REPUBLIKA.CO.ID, BEIJING -- Ibu kota China, Beijing, untuk pertama kalinya memenuhi standar kualitas udara pada 2021. Ini merupakan upaya pemerintah negeri Tirai Bambu itu untuk menjaga perubahan iklim dunia.
China sendiri menyatakan perang terhadap polusi sejak 2014, setelah munculnya kabut asap yang berbahaya bagi masyarakatnya di sejumlah daerah. Hal tersebut memicu kemarahan warganya yang berimplikasi terhadap didorongnya upaya mengurangi konsumsi batu bara, emisi kendaraan, dan relokasi industri.
"Perbaikan itu nyata dan terjadi di seluruh industri di seluruh Beijing, serta sebagian besara negara lainnya," ujar Analis di Pusat Penelitain Energi dan Udara Bersih, Lauri Myllyvirta.
Namun, ia memperingatkan bahwa polusi di negara tersebut masih cukup tinggi.

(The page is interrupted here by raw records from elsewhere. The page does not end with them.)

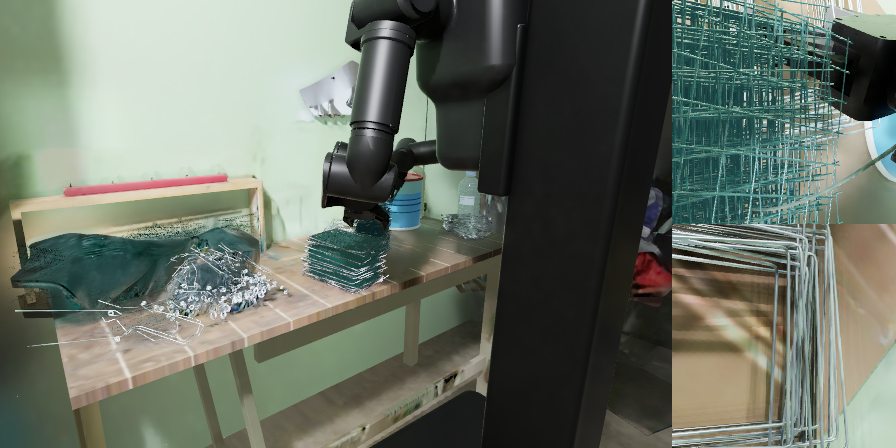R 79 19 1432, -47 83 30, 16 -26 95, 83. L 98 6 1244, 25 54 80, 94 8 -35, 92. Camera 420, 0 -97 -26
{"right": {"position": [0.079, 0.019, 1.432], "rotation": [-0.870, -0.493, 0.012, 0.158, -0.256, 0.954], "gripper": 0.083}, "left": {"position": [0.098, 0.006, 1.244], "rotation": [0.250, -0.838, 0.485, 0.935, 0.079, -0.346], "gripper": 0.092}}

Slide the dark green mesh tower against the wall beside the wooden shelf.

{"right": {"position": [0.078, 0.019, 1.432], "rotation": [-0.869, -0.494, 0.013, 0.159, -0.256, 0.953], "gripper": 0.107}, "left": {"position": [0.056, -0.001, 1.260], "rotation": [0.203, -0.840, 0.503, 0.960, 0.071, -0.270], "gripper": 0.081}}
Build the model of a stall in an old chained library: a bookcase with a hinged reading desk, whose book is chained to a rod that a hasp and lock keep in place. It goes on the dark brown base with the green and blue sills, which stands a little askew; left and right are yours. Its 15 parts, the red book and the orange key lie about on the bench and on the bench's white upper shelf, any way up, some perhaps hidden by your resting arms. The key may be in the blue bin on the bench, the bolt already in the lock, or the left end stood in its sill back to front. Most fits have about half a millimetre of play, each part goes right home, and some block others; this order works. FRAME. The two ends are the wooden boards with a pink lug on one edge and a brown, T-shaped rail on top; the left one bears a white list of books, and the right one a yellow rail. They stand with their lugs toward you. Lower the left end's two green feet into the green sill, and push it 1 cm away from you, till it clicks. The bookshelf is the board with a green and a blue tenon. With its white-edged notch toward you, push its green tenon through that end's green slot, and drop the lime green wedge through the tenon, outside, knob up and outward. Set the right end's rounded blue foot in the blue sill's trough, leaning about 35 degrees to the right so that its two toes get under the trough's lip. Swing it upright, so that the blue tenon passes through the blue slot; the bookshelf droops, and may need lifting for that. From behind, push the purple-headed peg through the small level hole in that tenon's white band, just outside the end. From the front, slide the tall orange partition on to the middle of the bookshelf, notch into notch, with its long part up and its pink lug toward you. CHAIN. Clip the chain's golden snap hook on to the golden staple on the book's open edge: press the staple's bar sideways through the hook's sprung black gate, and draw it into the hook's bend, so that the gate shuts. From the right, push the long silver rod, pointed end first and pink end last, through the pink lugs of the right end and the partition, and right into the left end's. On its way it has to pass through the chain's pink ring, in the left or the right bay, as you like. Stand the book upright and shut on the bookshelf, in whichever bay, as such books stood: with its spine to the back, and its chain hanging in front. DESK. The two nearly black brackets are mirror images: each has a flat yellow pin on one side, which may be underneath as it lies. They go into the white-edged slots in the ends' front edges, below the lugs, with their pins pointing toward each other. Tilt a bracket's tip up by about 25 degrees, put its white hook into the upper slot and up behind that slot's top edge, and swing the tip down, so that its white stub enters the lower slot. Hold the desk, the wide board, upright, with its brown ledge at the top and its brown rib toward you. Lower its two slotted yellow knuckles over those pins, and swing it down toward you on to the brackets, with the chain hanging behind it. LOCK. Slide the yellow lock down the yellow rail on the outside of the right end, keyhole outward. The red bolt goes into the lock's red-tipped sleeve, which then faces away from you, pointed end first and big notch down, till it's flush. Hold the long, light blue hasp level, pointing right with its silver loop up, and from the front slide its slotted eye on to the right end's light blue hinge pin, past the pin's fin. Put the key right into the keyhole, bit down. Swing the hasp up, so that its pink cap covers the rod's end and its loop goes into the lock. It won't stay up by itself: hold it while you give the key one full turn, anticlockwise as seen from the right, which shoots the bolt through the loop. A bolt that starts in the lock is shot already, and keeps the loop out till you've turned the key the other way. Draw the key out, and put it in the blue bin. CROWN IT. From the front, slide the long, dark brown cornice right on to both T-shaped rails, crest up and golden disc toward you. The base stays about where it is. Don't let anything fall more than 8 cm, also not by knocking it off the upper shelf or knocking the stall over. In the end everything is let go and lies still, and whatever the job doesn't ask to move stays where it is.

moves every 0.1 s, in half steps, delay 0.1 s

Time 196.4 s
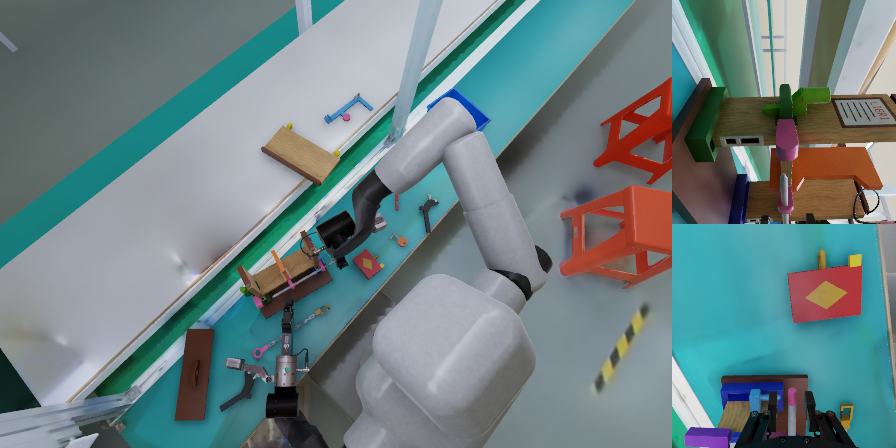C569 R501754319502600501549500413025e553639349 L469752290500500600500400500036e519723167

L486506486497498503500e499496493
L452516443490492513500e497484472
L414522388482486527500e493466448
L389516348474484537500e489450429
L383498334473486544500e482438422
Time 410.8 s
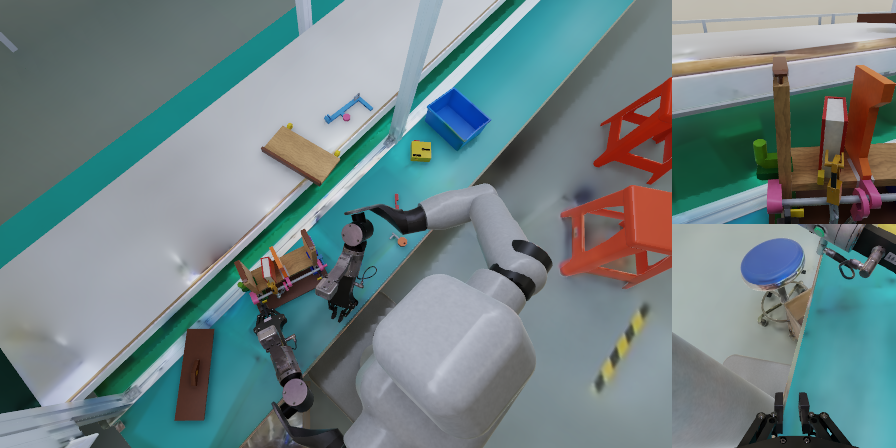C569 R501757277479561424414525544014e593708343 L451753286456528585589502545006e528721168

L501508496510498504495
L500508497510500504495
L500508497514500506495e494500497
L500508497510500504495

Hal itu masih berpotensi menyebabkan risiko kesehatan yang berkelanjutan bagi penduduknya.
Pembacaan rata-rata partikel kecil di udara berbahaya yang dikenal sebagai PM2.5 mencapai 33 mikrogram per meter kubik di Beijing sepanjang 2021. Hampir tujuh kali lebih tinggi dari yang direkomendasikan Organisasi Kesehatan Dunia (WHO).
Namun, angka tersebut turun 13 persen dibandingkan tahun sebelumnya dan memenuhi standar sementara. Beijing sendiri berjanji pada 2015, bahwa mereka akan menggunakan Olimpiade Musim Dingin 2022 untuk mendorong perbaikan di lingkungannya.
Sebagai ukuran kemajuannya. rata-rata pembacaan PM2.5 mencapai 71 mikrogram pada 2016. Tetapi sering kali mendekati 500 mikrogram selama musim dingin, ketikan mesin penghangat yang menggunakan batu bara dinyalakan.
Sejak itu, Beijing dan provinsi di sekitar Hebei terus melakukan upaya untuk beralih ke gas alam yang lebih bersih. Serta menanam banyak pohon besar di seluruh wilayahnya.
Mereka juga telah memberlakukan standar bahan bakar baru yang ketat pada mobil dan pabrik. Juga pada fasilitas industri lainnya untuk memasang peralatan yang ditujukan untuk mengendalikan emisi.
"Perbaikan lebih lanjut akan membutuhkan peralihan dari batu bara dan minyak ke energi bersih," ujar Myllyvirta.